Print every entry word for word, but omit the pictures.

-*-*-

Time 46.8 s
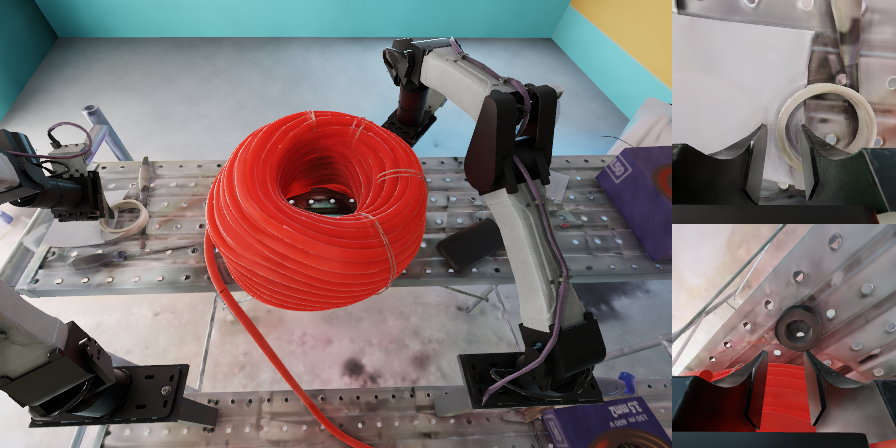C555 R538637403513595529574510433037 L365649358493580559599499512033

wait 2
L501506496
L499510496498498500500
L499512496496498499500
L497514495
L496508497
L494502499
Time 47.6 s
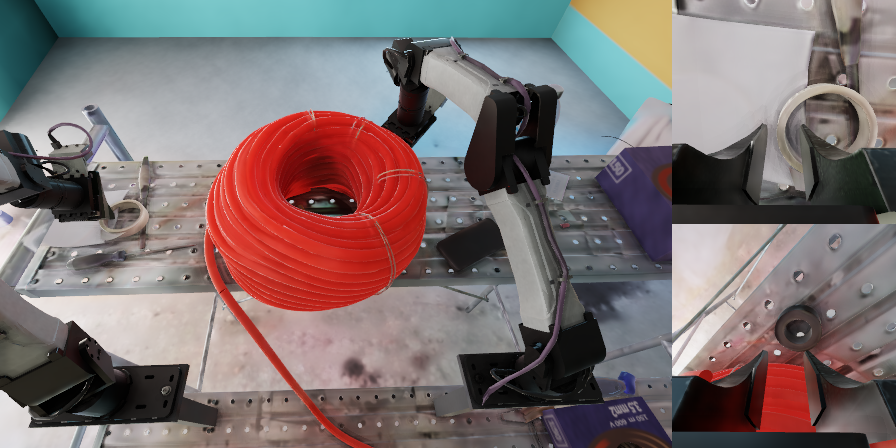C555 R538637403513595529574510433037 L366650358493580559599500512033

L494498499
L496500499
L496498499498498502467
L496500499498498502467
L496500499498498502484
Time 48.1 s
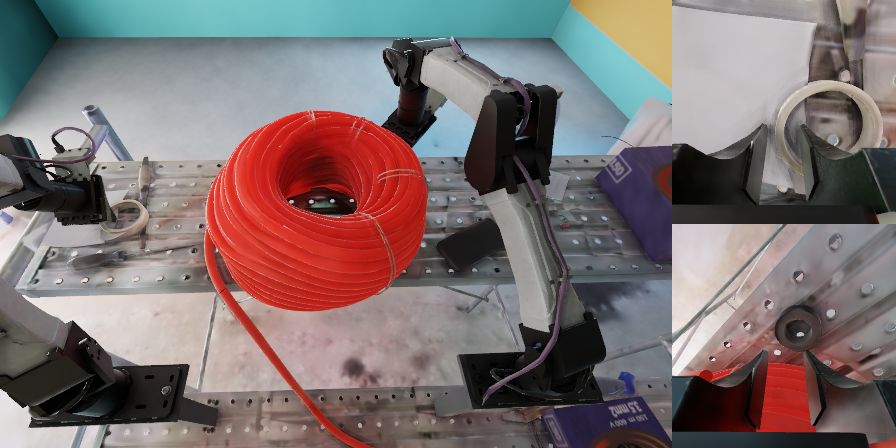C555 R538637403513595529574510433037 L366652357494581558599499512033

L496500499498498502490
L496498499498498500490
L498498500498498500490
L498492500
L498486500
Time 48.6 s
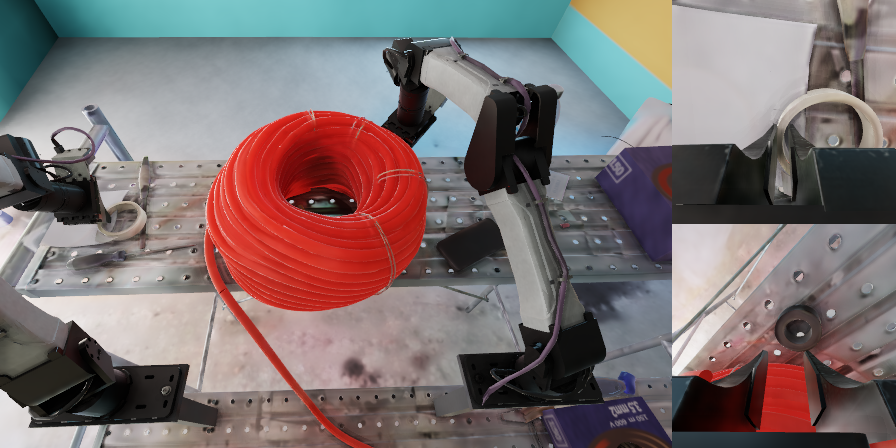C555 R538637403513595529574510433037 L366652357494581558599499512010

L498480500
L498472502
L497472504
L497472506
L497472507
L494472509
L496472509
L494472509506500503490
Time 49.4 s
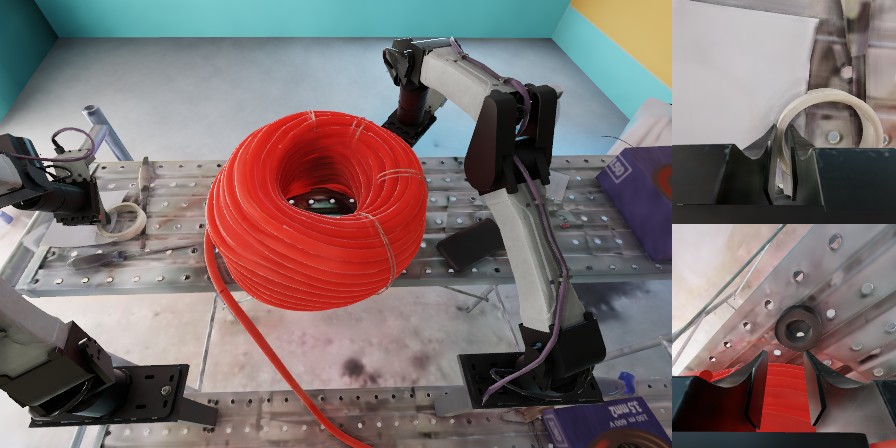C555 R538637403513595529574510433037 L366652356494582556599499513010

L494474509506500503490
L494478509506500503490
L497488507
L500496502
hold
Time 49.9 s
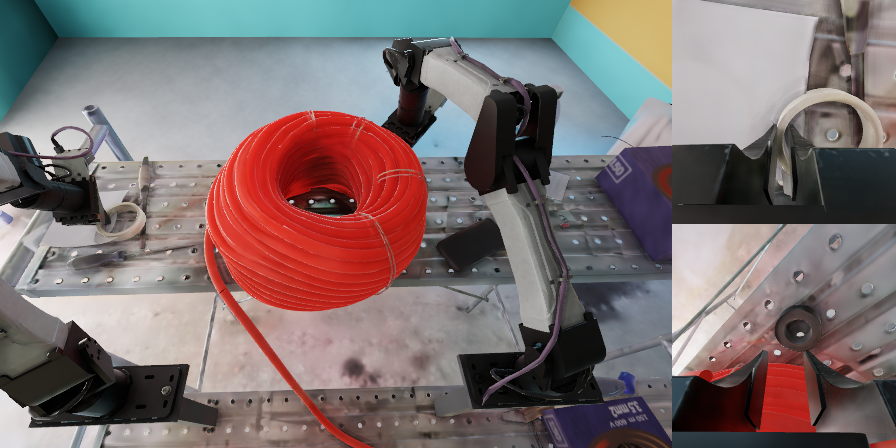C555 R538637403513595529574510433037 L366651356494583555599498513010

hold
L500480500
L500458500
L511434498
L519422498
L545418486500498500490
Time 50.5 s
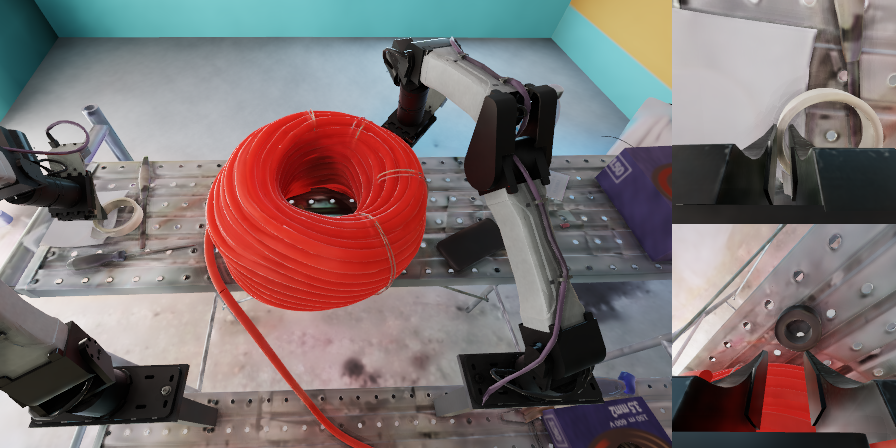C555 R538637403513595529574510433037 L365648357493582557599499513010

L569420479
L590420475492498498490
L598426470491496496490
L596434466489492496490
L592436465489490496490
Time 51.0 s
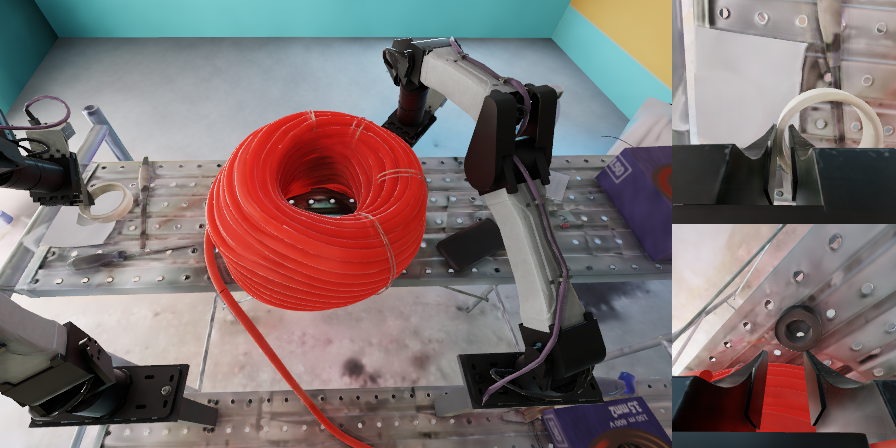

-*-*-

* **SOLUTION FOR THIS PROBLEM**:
Time 46.8 s
C555 R538637403513595529574510433037 L365649358493580559599499512033

wait 2
L501506496
L499510496498498500500
L499512496496498499500
L497514495
L496508497
L494502499
Time 47.6 s
C555 R538637403513595529574510433037 L366650358493580559599500512033

L494498499
L496500499
L496498499498498502467
L496500499498498502467
L496500499498498502484
Time 48.1 s
C555 R538637403513595529574510433037 L366652357494581558599499512033

L496500499498498502490
L496498499498498500490
L498498500498498500490
L498492500
L498486500
Time 48.6 s
C555 R538637403513595529574510433037 L366652357494581558599499512010

L498480500
L498472502
L497472504
L497472506
L497472507
L494472509
L496472509
L494472509506500503490
Time 49.4 s
C555 R538637403513595529574510433037 L366652356494582556599499513010

L494474509506500503490
L494478509506500503490
L497488507
L500496502
hold
Time 49.9 s
C555 R538637403513595529574510433037 L366651356494583555599498513010

hold
L500480500
L500458500
L511434498
L519422498
L545418486500498500490
Time 50.5 s
C555 R538637403513595529574510433037 L365648357493582557599499513010

L569420479
L590420475492498498490
L598426470491496496490
L596434466489492496490
L592436465489490496490
Time 51.0 s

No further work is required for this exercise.